Brauer (1) décrit Cratilla lineata mâle sous le nom de Orthemis lineata, et il est vrai que le mâle, au stade de la photo ci-dessus, peut faire penser à une femelle Orthemis. Mais, et Brauer le mentionne également, il est très proche de ce qu’il appelle à l’époque Libellula (Orthemis) congener, notre Potamarcha congener ; sur ce point, je suis tout fait d’accord, car, sur le terrain, j’ai du mal à les séparer, quand ils ne sont pas vraiment matures. Ceux que j’avais déjà observés au Vietnam étaient un peu plus matures, plus couverts de pruine sur l’abdomen.

H-M Zang en Chine (2) lui donne une taille totale de 45 à 50 mm, Ngiam & Ng à Singapour (3) 46 à 48 mm.
Il est donné pour habiter les petites mares en forêt, éventuellement des mares temporaires, en dessous de 2000 m (2) et les deux auteurs juste cités notent qu’on le rencontre au long des chemins forestiers. Mais, c’est bien sur une mare minuscule qu’il régnait en maître, étant le seul odonate à s’y manifester à ce moment.

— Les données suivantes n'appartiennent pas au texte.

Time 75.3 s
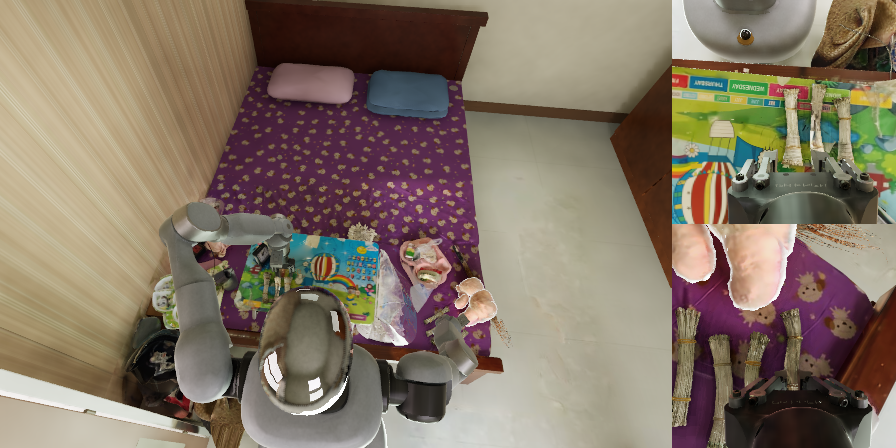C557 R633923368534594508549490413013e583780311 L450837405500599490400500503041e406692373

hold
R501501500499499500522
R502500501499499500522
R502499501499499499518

Le genre Cratilla est facilement identifié par la tache métallique sur le front et la large ligne claire qui parcourt la carène thoracique, ici Cratilla metallica en Malaisie. Cratilla lineata se distingue également par ses yeux gris capés de brun-rouge et les lignes jaunes qui parcourent son abdomen.

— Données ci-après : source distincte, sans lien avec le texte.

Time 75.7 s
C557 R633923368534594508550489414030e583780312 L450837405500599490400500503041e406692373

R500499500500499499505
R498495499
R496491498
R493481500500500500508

C’est un odonate auquel on attribue différents noms vernaculaires : Pale face forest skimmer au Bangladesh, Emerald banded skimmer (sa pruine prend en effet une teinte verdâtre) ou Lined-forest skimmer en Inde et à Singapour. Et différentes sous-espèces ; C. lineata lineata, C. lineata assidua, C. lineata calverti (qui serait celui présent en Thaïlande), autant de formes explicables par l’immense distribution géographique de l’espèce.
En effet, on le rencontre de l’Inde et du Sri Lanka au sud de la Chine, il atteint au sud Singapour, Bornéo et Sumatra et les Philippines.
IUCN Red List.

Pour l’anecdote, en faisant les recherches pour cet article, j’ai découvert par hasard un article ou Cratilla lineata est cité comme un pollinisateur occasionnel des cucurbitacées (3) ! Tout comme Diplacodes nebulosa, Crocothemis servilia et Diplacodes lefebvrii, ceci au Bengale occidental, en Inde. J’imagine que sur tous les continents, de nombreuses espèces se posent accidentellement sur de larges fleurs et assurent une pollinisation accidentelle et marginale.
Étymologie
Cratilla est un genre créé par Kirby (4) et je doute un peu de l’étymologie que l’on trouve dans le livre de mon ami Marcus Ng (2). Kirby ne donne pas d’indice et les auteurs proposent que Cratilla viennent du latin cratis qui signifie treillis ou grille et se référerait à la nervation dense ; seulement, et les auteurs le reconnaissent, elle n’est pas vraiment plus dense que pour de nombreux autres Libellulidae, notamment pas plus que des Orthemis dont Kirby les sépare.
Lineata (5), du latin lineatus, pour doté de lignes, ce qui se réfère au motif abdominal.
1- Brauer, F. 1878. Über einige neue Gattungen und Arten aus der Ordnung der Neuropteren. Sitzungsberichte der Akademie der Wissenschaften Wien LXXVII, 1: 193206.
2- Zhang, H-M. 2694. Dragonflies and Damselflies of China. Chongqing: Chongqing University Press, China.
3- Binod Saradar & al., 2024 – Pollination of cucurbit crops by non-conventional pollinators in deltaic West Bengal, India – J. Botan. Soc. Bengal 78(2) : 86-92 (2024)
4- Kirby, W. F. (1900). On the species which have been included in Zygonyx, Hagen and De Selys. The Annals and Magazine of Natural History; Zoology, Botany, and Geology, 5, 539-542.
5- Heinrich Fliedner, 2020 – The scientific names of Brauer’s odonate taxa – Journal of the International Dragonfly Fund – 148.